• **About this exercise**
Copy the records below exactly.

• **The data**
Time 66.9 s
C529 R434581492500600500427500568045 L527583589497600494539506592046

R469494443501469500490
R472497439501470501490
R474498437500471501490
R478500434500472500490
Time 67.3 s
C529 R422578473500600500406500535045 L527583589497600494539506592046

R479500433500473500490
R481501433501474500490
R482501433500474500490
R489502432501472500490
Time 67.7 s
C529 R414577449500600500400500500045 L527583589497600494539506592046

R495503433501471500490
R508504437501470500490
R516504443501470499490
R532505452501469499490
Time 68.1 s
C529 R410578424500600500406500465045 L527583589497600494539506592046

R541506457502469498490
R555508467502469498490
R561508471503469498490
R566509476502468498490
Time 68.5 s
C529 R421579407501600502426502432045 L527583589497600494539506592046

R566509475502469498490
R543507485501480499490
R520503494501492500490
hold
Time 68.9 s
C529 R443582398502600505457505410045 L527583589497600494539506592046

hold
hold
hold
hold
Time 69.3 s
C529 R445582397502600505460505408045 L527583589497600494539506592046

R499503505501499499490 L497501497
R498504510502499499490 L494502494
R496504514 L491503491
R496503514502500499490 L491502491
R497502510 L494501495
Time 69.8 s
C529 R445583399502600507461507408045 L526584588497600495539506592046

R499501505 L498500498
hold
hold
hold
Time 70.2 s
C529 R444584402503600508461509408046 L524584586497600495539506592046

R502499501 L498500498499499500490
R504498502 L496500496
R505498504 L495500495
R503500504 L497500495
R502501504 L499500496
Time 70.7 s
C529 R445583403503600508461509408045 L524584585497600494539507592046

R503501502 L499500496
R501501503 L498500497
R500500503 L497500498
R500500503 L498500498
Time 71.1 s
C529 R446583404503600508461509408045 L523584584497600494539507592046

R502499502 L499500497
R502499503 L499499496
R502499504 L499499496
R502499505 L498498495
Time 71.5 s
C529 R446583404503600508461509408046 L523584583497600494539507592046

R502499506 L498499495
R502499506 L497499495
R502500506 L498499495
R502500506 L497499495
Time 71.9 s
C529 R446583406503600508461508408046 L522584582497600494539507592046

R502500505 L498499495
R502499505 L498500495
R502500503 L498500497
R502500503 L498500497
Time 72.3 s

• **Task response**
Time 66.9 s
C529 R434581492500600500427500568045 L527583589497600494539506592046

R469494443501469500490
R472497439501470501490
R474498437500471501490
R478500434500472500490
Time 67.3 s
C529 R422578473500600500406500535045 L527583589497600494539506592046

R479500433500473500490
R481501433501474500490
R482501433500474500490
R489502432501472500490
Time 67.7 s
C529 R414577449500600500400500500045 L527583589497600494539506592046

R495503433501471500490
R508504437501470500490
R516504443501470499490
R532505452501469499490
Time 68.1 s
C529 R410578424500600500406500465045 L527583589497600494539506592046

R541506457502469498490
R555508467502469498490
R561508471503469498490
R566509476502468498490
Time 68.5 s
C529 R421579407501600502426502432045 L527583589497600494539506592046

R566509475502469498490
R543507485501480499490
R520503494501492500490
hold
Time 68.9 s
C529 R443582398502600505457505410045 L527583589497600494539506592046

hold
hold
hold
hold
Time 69.3 s
C529 R445582397502600505460505408045 L527583589497600494539506592046

R499503505501499499490 L497501497
R498504510502499499490 L494502494
R496504514 L491503491
R496503514502500499490 L491502491
R497502510 L494501495
Time 69.8 s
C529 R445583399502600507461507408045 L526584588497600495539506592046

R499501505 L498500498
hold
hold
hold
Time 70.2 s
C529 R444584402503600508461509408046 L524584586497600495539506592046

R502499501 L498500498499499500490
R504498502 L496500496
R505498504 L495500495
R503500504 L497500495
R502501504 L499500496
Time 70.7 s
C529 R445583403503600508461509408045 L524584585497600494539507592046

R503501502 L499500496
R501501503 L498500497
R500500503 L497500498
R500500503 L498500498
Time 71.1 s
C529 R446583404503600508461509408045 L523584584497600494539507592046

R502499502 L499500497
R502499503 L499499496
R502499504 L499499496
R502499505 L498498495
Time 71.5 s
C529 R446583404503600508461509408046 L523584583497600494539507592046

R502499506 L498499495
R502499506 L497499495
R502500506 L498499495
R502500506 L497499495
Time 71.9 s
C529 R446583406503600508461508408046 L522584582497600494539507592046

R502500505 L498499495
R502499505 L498500495
R502500503 L498500497
R502500503 L498500497
Time 72.3 s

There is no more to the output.